In visual cortex, the gain of neuronal responses can be modulated by a wide range of factors including basic characteristics of sensory stimuli, such as the contrast of a visual stimulus, and cognitive processes such as attention. We seek to examine different forms of gain modulation observed in vivo, uncover the biophysical mechanisms that underlie these different forms and determine how cortical circuitry implements these mechanisms. The effects of attention, for example, have been described as a modulation of response gain, in which neuronal responses are multiplicatively scaled by a constant factor [1–3]. Figure 1A and 1B demonstrate response-gain modulation of neuronal intensity curves (firing rate vs. stimulus intensity) and tuning curves, respectively.
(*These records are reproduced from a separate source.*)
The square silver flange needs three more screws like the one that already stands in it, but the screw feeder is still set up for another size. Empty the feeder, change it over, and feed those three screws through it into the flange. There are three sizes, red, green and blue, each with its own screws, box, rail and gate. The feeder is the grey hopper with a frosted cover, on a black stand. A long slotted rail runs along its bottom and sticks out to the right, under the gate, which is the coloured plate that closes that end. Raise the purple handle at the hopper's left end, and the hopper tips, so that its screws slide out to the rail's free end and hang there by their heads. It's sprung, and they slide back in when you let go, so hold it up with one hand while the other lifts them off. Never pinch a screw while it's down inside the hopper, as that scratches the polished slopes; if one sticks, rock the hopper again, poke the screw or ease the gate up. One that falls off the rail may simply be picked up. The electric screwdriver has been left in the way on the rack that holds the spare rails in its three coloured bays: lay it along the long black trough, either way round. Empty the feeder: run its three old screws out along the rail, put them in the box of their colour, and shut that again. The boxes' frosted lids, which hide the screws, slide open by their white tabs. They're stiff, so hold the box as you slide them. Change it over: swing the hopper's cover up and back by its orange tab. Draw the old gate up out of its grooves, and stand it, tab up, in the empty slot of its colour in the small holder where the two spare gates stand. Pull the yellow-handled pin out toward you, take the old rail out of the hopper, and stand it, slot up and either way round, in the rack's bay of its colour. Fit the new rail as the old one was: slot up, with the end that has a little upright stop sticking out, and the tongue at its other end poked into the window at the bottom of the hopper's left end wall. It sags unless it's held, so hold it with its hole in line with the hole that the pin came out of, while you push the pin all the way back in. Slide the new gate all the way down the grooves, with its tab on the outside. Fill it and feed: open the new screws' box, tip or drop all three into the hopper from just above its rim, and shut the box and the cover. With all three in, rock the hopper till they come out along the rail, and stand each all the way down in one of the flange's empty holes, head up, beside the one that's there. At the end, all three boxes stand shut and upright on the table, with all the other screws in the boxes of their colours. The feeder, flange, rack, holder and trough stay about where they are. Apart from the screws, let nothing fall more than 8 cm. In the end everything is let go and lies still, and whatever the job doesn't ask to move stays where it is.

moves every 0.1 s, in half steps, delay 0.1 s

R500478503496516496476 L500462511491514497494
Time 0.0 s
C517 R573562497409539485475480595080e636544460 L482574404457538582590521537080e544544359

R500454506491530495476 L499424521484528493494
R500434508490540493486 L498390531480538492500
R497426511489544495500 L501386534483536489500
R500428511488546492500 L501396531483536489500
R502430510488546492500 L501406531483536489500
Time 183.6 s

Other studies describe attentional effects as modulation of contrast gain [4–6], in which attention appears to divisively scale stimulus contrast. We refer to this latter form as "input-gain modulation," and show examples in Figure 2A and 2B.

Figure 1
figure 1

Response-gain modulation.

Figure 2
figure 2

Input-gain modulation.

We study the responses of a single-compartment spiking model neuron. In Figure 1 (panels C and D), the model neuron receives noisy excitatory and inhibitory synaptic input arising from "pooled" (as proposed by the "normalization model" [7]) local cortical activity. Increasing pooled activity, as might occur from adding additional visual stimuli or changing the attentional state of the animal, led to divisive response-gain modulation of neuronal intensity curves (firing rate vs. stimulus intensity) in Figure 1C and also neuronal tuning curves (firing rate vs. stimulus parameter) in Figure 1D. When the cortical architecture is modified to include mutual interactions between cortical pools, the effects of increasing modulatory input on intensity curves (Figure 2C) and tuning curves (Figure 2D) is more like input-gain modulation. Thus, both forms of gain modulation observed in vivo can be generated by noisy synaptic input, provided the associated cortical circuitry is configured properly.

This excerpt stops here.